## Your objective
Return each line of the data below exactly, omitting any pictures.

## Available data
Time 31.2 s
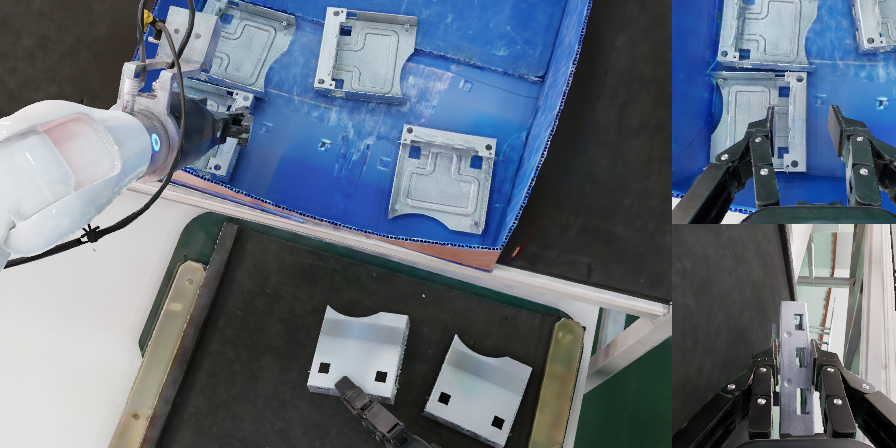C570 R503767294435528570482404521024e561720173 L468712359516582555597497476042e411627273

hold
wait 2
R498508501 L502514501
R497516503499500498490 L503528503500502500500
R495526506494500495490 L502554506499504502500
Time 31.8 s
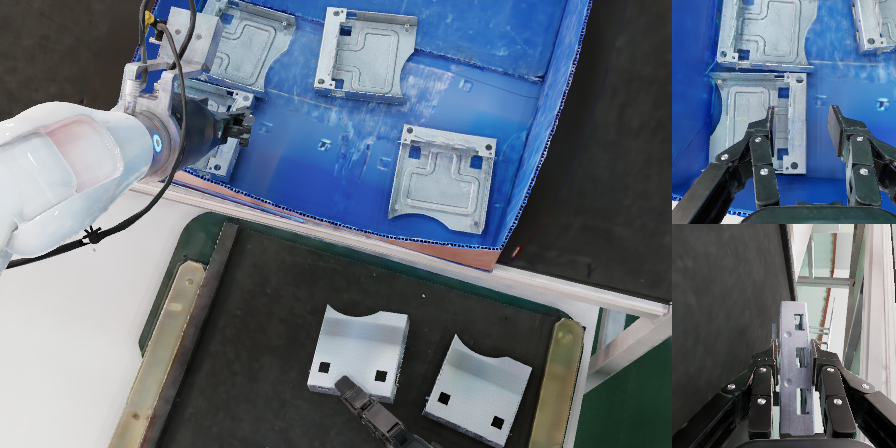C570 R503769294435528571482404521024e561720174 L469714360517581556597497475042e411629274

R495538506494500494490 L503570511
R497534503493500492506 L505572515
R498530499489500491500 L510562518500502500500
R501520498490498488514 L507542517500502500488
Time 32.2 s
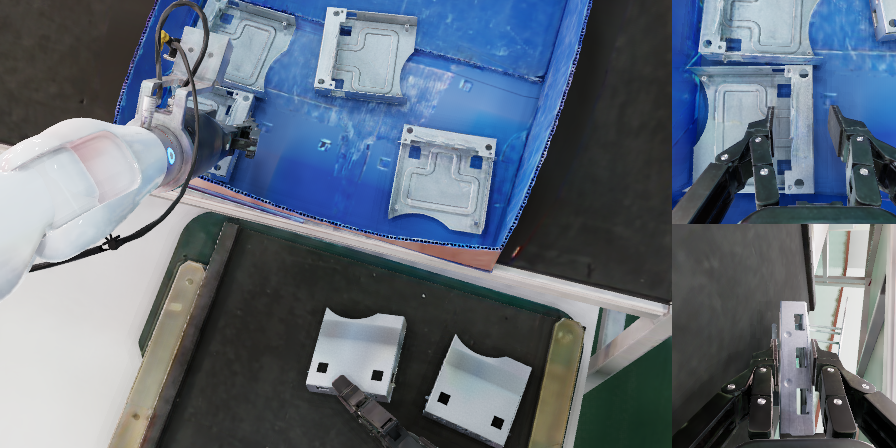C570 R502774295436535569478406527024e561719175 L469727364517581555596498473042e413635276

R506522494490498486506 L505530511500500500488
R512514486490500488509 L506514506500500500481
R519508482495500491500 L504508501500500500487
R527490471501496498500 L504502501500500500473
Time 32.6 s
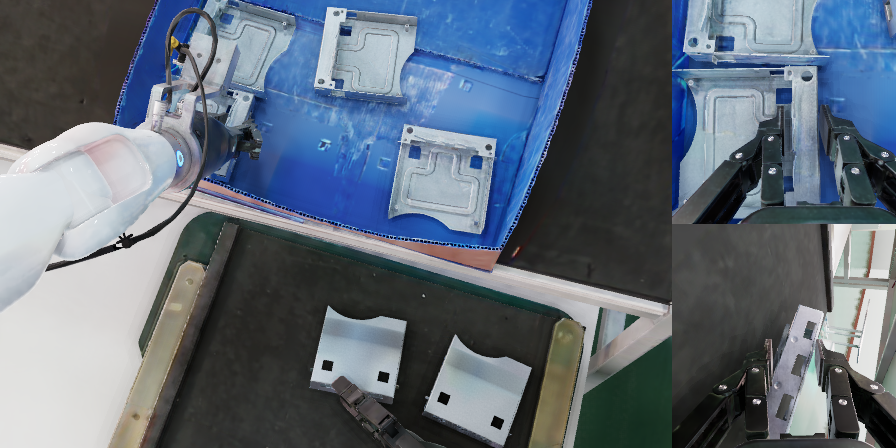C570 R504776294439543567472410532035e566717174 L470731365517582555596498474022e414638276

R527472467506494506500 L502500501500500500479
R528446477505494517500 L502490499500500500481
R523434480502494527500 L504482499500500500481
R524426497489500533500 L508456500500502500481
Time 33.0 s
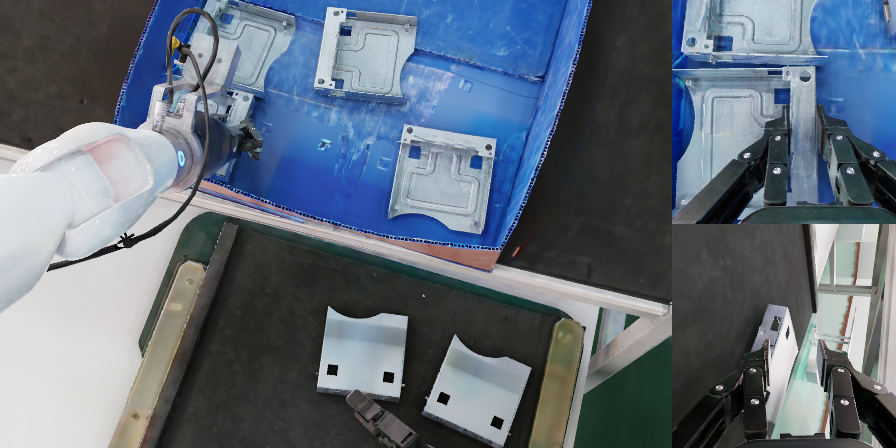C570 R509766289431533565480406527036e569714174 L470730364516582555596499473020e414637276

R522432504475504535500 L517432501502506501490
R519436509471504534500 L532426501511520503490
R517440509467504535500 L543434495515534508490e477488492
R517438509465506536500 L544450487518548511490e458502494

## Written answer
Time 31.2 s
C570 R503767294435528570482404521024e561720173 L468712359516582555597497476042e411627273

hold
wait 2
R498508501 L502514501
R497516503499500498490 L503528503500502500500
R495526506494500495490 L502554506499504502500
Time 31.8 s
C570 R503769294435528571482404521024e561720174 L469714360517581556597497475042e411629274

R495538506494500494490 L503570511
R497534503493500492506 L505572515
R498530499489500491500 L510562518500502500500
R501520498490498488514 L507542517500502500488
Time 32.2 s
C570 R502774295436535569478406527024e561719175 L469727364517581555596498473042e413635276

R506522494490498486506 L505530511500500500488
R512514486490500488509 L506514506500500500481
R519508482495500491500 L504508501500500500487
R527490471501496498500 L504502501500500500473
Time 32.6 s
C570 R504776294439543567472410532035e566717174 L470731365517582555596498474022e414638276

R527472467506494506500 L502500501500500500479
R528446477505494517500 L502490499500500500481
R523434480502494527500 L504482499500500500481
R524426497489500533500 L508456500500502500481
Time 33.0 s
C570 R509766289431533565480406527036e569714174 L470730364516582555596499473020e414637276

R522432504475504535500 L517432501502506501490
R519436509471504534500 L532426501511520503490
R517440509467504535500 L543434495515534508490e477488492
R517438509465506536500 L544450487518548511490e458502494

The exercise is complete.